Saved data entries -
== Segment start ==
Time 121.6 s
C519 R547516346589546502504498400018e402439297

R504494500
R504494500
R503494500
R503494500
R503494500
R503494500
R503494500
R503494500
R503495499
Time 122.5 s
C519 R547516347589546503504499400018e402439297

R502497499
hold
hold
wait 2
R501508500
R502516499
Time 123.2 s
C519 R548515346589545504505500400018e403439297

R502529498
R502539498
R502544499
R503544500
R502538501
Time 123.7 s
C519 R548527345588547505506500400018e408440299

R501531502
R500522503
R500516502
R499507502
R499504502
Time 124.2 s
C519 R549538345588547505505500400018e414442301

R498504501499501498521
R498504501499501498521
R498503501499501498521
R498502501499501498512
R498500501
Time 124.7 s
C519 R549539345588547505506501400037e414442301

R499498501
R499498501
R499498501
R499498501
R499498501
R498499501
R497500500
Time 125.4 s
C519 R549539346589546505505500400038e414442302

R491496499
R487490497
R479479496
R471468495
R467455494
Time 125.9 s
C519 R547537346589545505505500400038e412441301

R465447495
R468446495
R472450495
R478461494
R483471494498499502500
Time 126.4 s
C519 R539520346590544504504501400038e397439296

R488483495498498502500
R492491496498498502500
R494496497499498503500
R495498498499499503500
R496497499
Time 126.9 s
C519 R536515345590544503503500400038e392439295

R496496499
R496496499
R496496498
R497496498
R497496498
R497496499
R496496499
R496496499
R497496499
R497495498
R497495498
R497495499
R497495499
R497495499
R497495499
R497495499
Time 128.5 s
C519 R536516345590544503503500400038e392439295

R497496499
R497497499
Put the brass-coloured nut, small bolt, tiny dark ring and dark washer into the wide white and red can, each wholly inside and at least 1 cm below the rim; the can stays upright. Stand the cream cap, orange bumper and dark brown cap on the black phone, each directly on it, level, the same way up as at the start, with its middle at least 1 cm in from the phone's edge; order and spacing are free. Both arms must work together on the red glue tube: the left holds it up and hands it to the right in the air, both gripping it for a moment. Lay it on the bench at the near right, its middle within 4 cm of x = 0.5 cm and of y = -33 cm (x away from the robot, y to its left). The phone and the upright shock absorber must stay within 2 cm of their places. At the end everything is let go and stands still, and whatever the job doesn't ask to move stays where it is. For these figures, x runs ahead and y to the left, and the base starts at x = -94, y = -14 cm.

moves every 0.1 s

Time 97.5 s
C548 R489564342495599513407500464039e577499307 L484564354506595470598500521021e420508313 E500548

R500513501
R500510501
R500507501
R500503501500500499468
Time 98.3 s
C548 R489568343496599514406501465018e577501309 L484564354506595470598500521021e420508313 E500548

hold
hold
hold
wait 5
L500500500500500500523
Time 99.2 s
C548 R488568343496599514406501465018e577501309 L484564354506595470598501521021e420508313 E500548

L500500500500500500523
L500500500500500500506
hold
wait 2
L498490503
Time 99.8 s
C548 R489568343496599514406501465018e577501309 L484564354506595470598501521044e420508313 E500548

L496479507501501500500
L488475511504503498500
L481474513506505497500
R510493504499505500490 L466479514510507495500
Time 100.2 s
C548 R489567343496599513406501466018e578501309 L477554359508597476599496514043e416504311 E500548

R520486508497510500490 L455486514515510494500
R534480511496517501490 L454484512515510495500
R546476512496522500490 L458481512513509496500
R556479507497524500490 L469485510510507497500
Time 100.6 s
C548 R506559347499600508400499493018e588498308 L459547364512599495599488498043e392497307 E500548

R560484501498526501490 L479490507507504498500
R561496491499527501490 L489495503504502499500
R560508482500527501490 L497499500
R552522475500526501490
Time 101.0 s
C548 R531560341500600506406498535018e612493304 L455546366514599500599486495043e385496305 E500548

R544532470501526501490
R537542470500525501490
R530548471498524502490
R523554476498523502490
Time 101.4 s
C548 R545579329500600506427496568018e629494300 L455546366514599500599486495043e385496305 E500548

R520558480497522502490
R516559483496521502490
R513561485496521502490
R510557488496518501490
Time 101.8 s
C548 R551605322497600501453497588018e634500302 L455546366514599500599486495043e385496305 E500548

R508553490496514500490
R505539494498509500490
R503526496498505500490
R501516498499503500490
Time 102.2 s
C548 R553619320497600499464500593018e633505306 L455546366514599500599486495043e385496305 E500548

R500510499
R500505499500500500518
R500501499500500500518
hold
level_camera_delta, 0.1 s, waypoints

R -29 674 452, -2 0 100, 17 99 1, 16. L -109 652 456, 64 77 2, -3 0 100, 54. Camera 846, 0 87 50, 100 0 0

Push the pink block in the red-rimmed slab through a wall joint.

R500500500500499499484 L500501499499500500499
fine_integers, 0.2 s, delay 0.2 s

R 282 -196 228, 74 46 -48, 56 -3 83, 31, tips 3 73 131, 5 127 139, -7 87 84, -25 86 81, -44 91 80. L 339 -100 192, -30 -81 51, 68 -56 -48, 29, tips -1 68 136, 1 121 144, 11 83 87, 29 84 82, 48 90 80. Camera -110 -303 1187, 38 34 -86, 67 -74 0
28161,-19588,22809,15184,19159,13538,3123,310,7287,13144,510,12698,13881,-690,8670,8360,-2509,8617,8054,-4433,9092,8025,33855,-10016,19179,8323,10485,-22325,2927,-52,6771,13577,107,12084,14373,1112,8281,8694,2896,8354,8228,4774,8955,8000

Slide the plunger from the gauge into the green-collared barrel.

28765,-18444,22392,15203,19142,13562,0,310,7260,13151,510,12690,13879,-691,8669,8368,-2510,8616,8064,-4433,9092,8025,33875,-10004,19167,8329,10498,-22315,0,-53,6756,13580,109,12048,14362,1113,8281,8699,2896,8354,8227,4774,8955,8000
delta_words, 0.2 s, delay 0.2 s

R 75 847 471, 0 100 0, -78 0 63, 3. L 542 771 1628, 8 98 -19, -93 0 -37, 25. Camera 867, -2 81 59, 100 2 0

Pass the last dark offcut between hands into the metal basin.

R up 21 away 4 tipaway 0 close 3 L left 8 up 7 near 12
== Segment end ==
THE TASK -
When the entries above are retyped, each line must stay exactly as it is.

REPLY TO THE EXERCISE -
Time 121.6 s
C519 R547516346589546502504498400018e402439297

R504494500
R504494500
R503494500
R503494500
R503494500
R503494500
R503494500
R503494500
R503495499
Time 122.5 s
C519 R547516347589546503504499400018e402439297

R502497499
hold
hold
wait 2
R501508500
R502516499
Time 123.2 s
C519 R548515346589545504505500400018e403439297

R502529498
R502539498
R502544499
R503544500
R502538501
Time 123.7 s
C519 R548527345588547505506500400018e408440299

R501531502
R500522503
R500516502
R499507502
R499504502
Time 124.2 s
C519 R549538345588547505505500400018e414442301

R498504501499501498521
R498504501499501498521
R498503501499501498521
R498502501499501498512
R498500501
Time 124.7 s
C519 R549539345588547505506501400037e414442301

R499498501
R499498501
R499498501
R499498501
R499498501
R498499501
R497500500
Time 125.4 s
C519 R549539346589546505505500400038e414442302

R491496499
R487490497
R479479496
R471468495
R467455494
Time 125.9 s
C519 R547537346589545505505500400038e412441301

R465447495
R468446495
R472450495
R478461494
R483471494498499502500
Time 126.4 s
C519 R539520346590544504504501400038e397439296

R488483495498498502500
R492491496498498502500
R494496497499498503500
R495498498499499503500
R496497499
Time 126.9 s
C519 R536515345590544503503500400038e392439295

R496496499
R496496499
R496496498
R497496498
R497496498
R497496499
R496496499
R496496499
R497496499
R497495498
R497495498
R497495499
R497495499
R497495499
R497495499
R497495499
Time 128.5 s
C519 R536516345590544503503500400038e392439295

R497496499
R497497499
Put the brass-coloured nut, small bolt, tiny dark ring and dark washer into the wide white and red can, each wholly inside and at least 1 cm below the rim; the can stays upright. Stand the cream cap, orange bumper and dark brown cap on the black phone, each directly on it, level, the same way up as at the start, with its middle at least 1 cm in from the phone's edge; order and spacing are free. Both arms must work together on the red glue tube: the left holds it up and hands it to the right in the air, both gripping it for a moment. Lay it on the bench at the near right, its middle within 4 cm of x = 0.5 cm and of y = -33 cm (x away from the robot, y to its left). The phone and the upright shock absorber must stay within 2 cm of their places. At the end everything is let go and stands still, and whatever the job doesn't ask to move stays where it is. For these figures, x runs ahead and y to the left, and the base starts at x = -94, y = -14 cm.

moves every 0.1 s

Time 97.5 s
C548 R489564342495599513407500464039e577499307 L484564354506595470598500521021e420508313 E500548

R500513501
R500510501
R500507501
R500503501500500499468
Time 98.3 s
C548 R489568343496599514406501465018e577501309 L484564354506595470598500521021e420508313 E500548

hold
hold
hold
wait 5
L500500500500500500523
Time 99.2 s
C548 R488568343496599514406501465018e577501309 L484564354506595470598501521021e420508313 E500548

L500500500500500500523
L500500500500500500506
hold
wait 2
L498490503
Time 99.8 s
C548 R489568343496599514406501465018e577501309 L484564354506595470598501521044e420508313 E500548

L496479507501501500500
L488475511504503498500
L481474513506505497500
R510493504499505500490 L466479514510507495500
Time 100.2 s
C548 R489567343496599513406501466018e578501309 L477554359508597476599496514043e416504311 E500548

R520486508497510500490 L455486514515510494500
R534480511496517501490 L454484512515510495500
R546476512496522500490 L458481512513509496500
R556479507497524500490 L469485510510507497500
Time 100.6 s
C548 R506559347499600508400499493018e588498308 L459547364512599495599488498043e392497307 E500548

R560484501498526501490 L479490507507504498500
R561496491499527501490 L489495503504502499500
R560508482500527501490 L497499500
R552522475500526501490
Time 101.0 s
C548 R531560341500600506406498535018e612493304 L455546366514599500599486495043e385496305 E500548

R544532470501526501490
R537542470500525501490
R530548471498524502490
R523554476498523502490
Time 101.4 s
C548 R545579329500600506427496568018e629494300 L455546366514599500599486495043e385496305 E500548

R520558480497522502490
R516559483496521502490
R513561485496521502490
R510557488496518501490
Time 101.8 s
C548 R551605322497600501453497588018e634500302 L455546366514599500599486495043e385496305 E500548

R508553490496514500490
R505539494498509500490
R503526496498505500490
R501516498499503500490
Time 102.2 s
C548 R553619320497600499464500593018e633505306 L455546366514599500599486495043e385496305 E500548

R500510499
R500505499500500500518
R500501499500500500518
hold
level_camera_delta, 0.1 s, waypoints

R -29 674 452, -2 0 100, 17 99 1, 16. L -109 652 456, 64 77 2, -3 0 100, 54. Camera 846, 0 87 50, 100 0 0

Push the pink block in the red-rimmed slab through a wall joint.

R500500500500499499484 L500501499499500500499
fine_integers, 0.2 s, delay 0.2 s

R 282 -196 228, 74 46 -48, 56 -3 83, 31, tips 3 73 131, 5 127 139, -7 87 84, -25 86 81, -44 91 80. L 339 -100 192, -30 -81 51, 68 -56 -48, 29, tips -1 68 136, 1 121 144, 11 83 87, 29 84 82, 48 90 80. Camera -110 -303 1187, 38 34 -86, 67 -74 0
28161,-19588,22809,15184,19159,13538,3123,310,7287,13144,510,12698,13881,-690,8670,8360,-2509,8617,8054,-4433,9092,8025,33855,-10016,19179,8323,10485,-22325,2927,-52,6771,13577,107,12084,14373,1112,8281,8694,2896,8354,8228,4774,8955,8000

Slide the plunger from the gauge into the green-collared barrel.

28765,-18444,22392,15203,19142,13562,0,310,7260,13151,510,12690,13879,-691,8669,8368,-2510,8616,8064,-4433,9092,8025,33875,-10004,19167,8329,10498,-22315,0,-53,6756,13580,109,12048,14362,1113,8281,8699,2896,8354,8227,4774,8955,8000
delta_words, 0.2 s, delay 0.2 s

R 75 847 471, 0 100 0, -78 0 63, 3. L 542 771 1628, 8 98 -19, -93 0 -37, 25. Camera 867, -2 81 59, 100 2 0

Pass the last dark offcut between hands into the metal basin.

R up 21 away 4 tipaway 0 close 3 L left 8 up 7 near 12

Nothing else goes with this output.